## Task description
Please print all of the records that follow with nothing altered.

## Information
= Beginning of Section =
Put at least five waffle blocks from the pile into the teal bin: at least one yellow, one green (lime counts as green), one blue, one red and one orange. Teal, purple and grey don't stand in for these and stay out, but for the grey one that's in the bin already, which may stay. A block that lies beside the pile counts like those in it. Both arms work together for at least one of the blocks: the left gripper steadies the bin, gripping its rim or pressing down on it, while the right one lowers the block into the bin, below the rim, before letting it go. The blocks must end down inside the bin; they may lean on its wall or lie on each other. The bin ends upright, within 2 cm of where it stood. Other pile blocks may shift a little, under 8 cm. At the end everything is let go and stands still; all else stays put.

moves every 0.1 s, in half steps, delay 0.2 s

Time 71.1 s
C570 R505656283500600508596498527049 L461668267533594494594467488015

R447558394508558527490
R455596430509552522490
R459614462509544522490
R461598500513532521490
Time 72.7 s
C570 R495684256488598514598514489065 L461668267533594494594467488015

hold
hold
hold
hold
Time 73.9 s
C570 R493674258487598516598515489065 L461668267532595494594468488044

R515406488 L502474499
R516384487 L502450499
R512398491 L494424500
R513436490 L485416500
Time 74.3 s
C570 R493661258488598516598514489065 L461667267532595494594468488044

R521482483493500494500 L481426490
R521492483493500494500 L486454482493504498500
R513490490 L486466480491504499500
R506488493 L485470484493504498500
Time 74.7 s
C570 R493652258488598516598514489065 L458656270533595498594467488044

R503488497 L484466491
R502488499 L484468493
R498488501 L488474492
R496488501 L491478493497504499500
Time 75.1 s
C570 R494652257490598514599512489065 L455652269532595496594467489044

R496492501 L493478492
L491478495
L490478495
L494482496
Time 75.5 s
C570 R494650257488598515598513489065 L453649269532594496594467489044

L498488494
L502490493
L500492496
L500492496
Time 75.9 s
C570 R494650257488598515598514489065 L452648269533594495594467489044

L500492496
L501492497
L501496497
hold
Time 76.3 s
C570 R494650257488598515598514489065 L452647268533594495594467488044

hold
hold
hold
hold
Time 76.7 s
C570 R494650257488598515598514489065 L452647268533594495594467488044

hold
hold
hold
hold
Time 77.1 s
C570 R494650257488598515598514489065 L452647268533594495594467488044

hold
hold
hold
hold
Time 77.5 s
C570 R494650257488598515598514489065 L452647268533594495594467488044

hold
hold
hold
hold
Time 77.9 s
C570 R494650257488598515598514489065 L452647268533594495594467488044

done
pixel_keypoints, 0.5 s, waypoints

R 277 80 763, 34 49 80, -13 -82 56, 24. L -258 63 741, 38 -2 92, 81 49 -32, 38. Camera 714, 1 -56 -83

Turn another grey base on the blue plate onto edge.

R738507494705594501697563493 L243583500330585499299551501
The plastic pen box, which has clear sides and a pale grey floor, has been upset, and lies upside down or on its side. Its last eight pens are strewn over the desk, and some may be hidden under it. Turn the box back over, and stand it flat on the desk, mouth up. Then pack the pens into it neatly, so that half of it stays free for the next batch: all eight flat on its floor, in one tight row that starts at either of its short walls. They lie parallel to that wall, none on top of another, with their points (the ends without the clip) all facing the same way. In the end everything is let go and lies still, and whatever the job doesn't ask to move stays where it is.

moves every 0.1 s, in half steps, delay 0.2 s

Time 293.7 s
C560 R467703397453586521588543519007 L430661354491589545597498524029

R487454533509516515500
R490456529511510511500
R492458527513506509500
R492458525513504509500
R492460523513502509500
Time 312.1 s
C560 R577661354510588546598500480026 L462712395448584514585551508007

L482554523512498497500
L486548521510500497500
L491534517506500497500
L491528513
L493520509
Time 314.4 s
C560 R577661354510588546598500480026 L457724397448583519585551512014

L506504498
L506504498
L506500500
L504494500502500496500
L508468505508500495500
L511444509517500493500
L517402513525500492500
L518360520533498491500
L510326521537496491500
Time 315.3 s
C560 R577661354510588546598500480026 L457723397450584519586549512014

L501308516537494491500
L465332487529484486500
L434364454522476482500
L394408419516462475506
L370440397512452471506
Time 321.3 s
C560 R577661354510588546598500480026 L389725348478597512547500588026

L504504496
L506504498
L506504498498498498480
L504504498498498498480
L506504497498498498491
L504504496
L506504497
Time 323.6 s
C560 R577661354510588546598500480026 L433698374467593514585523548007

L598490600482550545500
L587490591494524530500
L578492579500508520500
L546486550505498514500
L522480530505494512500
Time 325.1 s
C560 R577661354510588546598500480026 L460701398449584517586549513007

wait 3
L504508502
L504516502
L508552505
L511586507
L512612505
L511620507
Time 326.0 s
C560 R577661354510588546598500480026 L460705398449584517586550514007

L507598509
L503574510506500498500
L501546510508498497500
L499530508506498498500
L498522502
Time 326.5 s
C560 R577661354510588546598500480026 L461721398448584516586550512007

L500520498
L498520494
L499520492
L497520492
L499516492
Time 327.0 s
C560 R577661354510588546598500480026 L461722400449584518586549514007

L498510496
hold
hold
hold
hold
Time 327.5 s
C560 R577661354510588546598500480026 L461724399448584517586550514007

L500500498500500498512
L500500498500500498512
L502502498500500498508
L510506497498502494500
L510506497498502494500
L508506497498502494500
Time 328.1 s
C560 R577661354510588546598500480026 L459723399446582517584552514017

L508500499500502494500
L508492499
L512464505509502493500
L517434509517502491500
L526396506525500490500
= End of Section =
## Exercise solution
Put at least five waffle blocks from the pile into the teal bin: at least one yellow, one green (lime counts as green), one blue, one red and one orange. Teal, purple and grey don't stand in for these and stay out, but for the grey one that's in the bin already, which may stay. A block that lies beside the pile counts like those in it. Both arms work together for at least one of the blocks: the left gripper steadies the bin, gripping its rim or pressing down on it, while the right one lowers the block into the bin, below the rim, before letting it go. The blocks must end down inside the bin; they may lean on its wall or lie on each other. The bin ends upright, within 2 cm of where it stood. Other pile blocks may shift a little, under 8 cm. At the end everything is let go and stands still; all else stays put.

moves every 0.1 s, in half steps, delay 0.2 s

Time 71.1 s
C570 R505656283500600508596498527049 L461668267533594494594467488015

R447558394508558527490
R455596430509552522490
R459614462509544522490
R461598500513532521490
Time 72.7 s
C570 R495684256488598514598514489065 L461668267533594494594467488015

hold
hold
hold
hold
Time 73.9 s
C570 R493674258487598516598515489065 L461668267532595494594468488044

R515406488 L502474499
R516384487 L502450499
R512398491 L494424500
R513436490 L485416500
Time 74.3 s
C570 R493661258488598516598514489065 L461667267532595494594468488044

R521482483493500494500 L481426490
R521492483493500494500 L486454482493504498500
R513490490 L486466480491504499500
R506488493 L485470484493504498500
Time 74.7 s
C570 R493652258488598516598514489065 L458656270533595498594467488044

R503488497 L484466491
R502488499 L484468493
R498488501 L488474492
R496488501 L491478493497504499500
Time 75.1 s
C570 R494652257490598514599512489065 L455652269532595496594467489044

R496492501 L493478492
L491478495
L490478495
L494482496
Time 75.5 s
C570 R494650257488598515598513489065 L453649269532594496594467489044

L498488494
L502490493
L500492496
L500492496
Time 75.9 s
C570 R494650257488598515598514489065 L452648269533594495594467489044

L500492496
L501492497
L501496497
hold
Time 76.3 s
C570 R494650257488598515598514489065 L452647268533594495594467488044

hold
hold
hold
hold
Time 76.7 s
C570 R494650257488598515598514489065 L452647268533594495594467488044

hold
hold
hold
hold
Time 77.1 s
C570 R494650257488598515598514489065 L452647268533594495594467488044

hold
hold
hold
hold
Time 77.5 s
C570 R494650257488598515598514489065 L452647268533594495594467488044

hold
hold
hold
hold
Time 77.9 s
C570 R494650257488598515598514489065 L452647268533594495594467488044

done
pixel_keypoints, 0.5 s, waypoints

R 277 80 763, 34 49 80, -13 -82 56, 24. L -258 63 741, 38 -2 92, 81 49 -32, 38. Camera 714, 1 -56 -83

Turn another grey base on the blue plate onto edge.

R738507494705594501697563493 L243583500330585499299551501
The plastic pen box, which has clear sides and a pale grey floor, has been upset, and lies upside down or on its side. Its last eight pens are strewn over the desk, and some may be hidden under it. Turn the box back over, and stand it flat on the desk, mouth up. Then pack the pens into it neatly, so that half of it stays free for the next batch: all eight flat on its floor, in one tight row that starts at either of its short walls. They lie parallel to that wall, none on top of another, with their points (the ends without the clip) all facing the same way. In the end everything is let go and lies still, and whatever the job doesn't ask to move stays where it is.

moves every 0.1 s, in half steps, delay 0.2 s

Time 293.7 s
C560 R467703397453586521588543519007 L430661354491589545597498524029

R487454533509516515500
R490456529511510511500
R492458527513506509500
R492458525513504509500
R492460523513502509500
Time 312.1 s
C560 R577661354510588546598500480026 L462712395448584514585551508007

L482554523512498497500
L486548521510500497500
L491534517506500497500
L491528513
L493520509
Time 314.4 s
C560 R577661354510588546598500480026 L457724397448583519585551512014

L506504498
L506504498
L506500500
L504494500502500496500
L508468505508500495500
L511444509517500493500
L517402513525500492500
L518360520533498491500
L510326521537496491500
Time 315.3 s
C560 R577661354510588546598500480026 L457723397450584519586549512014

L501308516537494491500
L465332487529484486500
L434364454522476482500
L394408419516462475506
L370440397512452471506
Time 321.3 s
C560 R577661354510588546598500480026 L389725348478597512547500588026

L504504496
L506504498
L506504498498498498480
L504504498498498498480
L506504497498498498491
L504504496
L506504497
Time 323.6 s
C560 R577661354510588546598500480026 L433698374467593514585523548007

L598490600482550545500
L587490591494524530500
L578492579500508520500
L546486550505498514500
L522480530505494512500
Time 325.1 s
C560 R577661354510588546598500480026 L460701398449584517586549513007

wait 3
L504508502
L504516502
L508552505
L511586507
L512612505
L511620507
Time 326.0 s
C560 R577661354510588546598500480026 L460705398449584517586550514007

L507598509
L503574510506500498500
L501546510508498497500
L499530508506498498500
L498522502
Time 326.5 s
C560 R577661354510588546598500480026 L461721398448584516586550512007

L500520498
L498520494
L499520492
L497520492
L499516492
Time 327.0 s
C560 R577661354510588546598500480026 L461722400449584518586549514007

L498510496
hold
hold
hold
hold
Time 327.5 s
C560 R577661354510588546598500480026 L461724399448584517586550514007

L500500498500500498512
L500500498500500498512
L502502498500500498508
L510506497498502494500
L510506497498502494500
L508506497498502494500
Time 328.1 s
C560 R577661354510588546598500480026 L459723399446582517584552514017

L508500499500502494500
L508492499
L512464505509502493500
L517434509517502491500
L526396506525500490500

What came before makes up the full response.